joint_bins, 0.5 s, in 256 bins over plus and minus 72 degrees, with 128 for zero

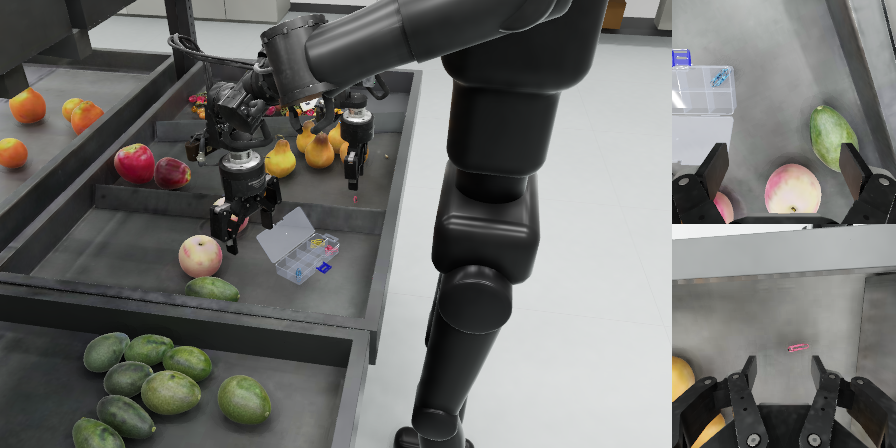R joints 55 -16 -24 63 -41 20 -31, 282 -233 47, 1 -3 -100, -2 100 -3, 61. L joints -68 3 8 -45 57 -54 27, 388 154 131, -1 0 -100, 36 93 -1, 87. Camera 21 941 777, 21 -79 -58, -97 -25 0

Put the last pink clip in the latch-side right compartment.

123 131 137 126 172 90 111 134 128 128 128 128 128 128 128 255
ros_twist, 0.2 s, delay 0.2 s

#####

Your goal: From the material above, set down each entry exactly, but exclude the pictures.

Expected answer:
joint_bins, 0.5 s, in 256 bins over plus and minus 72 degrees, with 128 for zero

R joints 55 -16 -24 63 -41 20 -31, 282 -233 47, 1 -3 -100, -2 100 -3, 61. L joints -68 3 8 -45 57 -54 27, 388 154 131, -1 0 -100, 36 93 -1, 87. Camera 21 941 777, 21 -79 -58, -97 -25 0

Put the last pink clip in the latch-side right compartment.

123 131 137 126 172 90 111 134 128 128 128 128 128 128 128 255
ros_twist, 0.2 s, delay 0.2 s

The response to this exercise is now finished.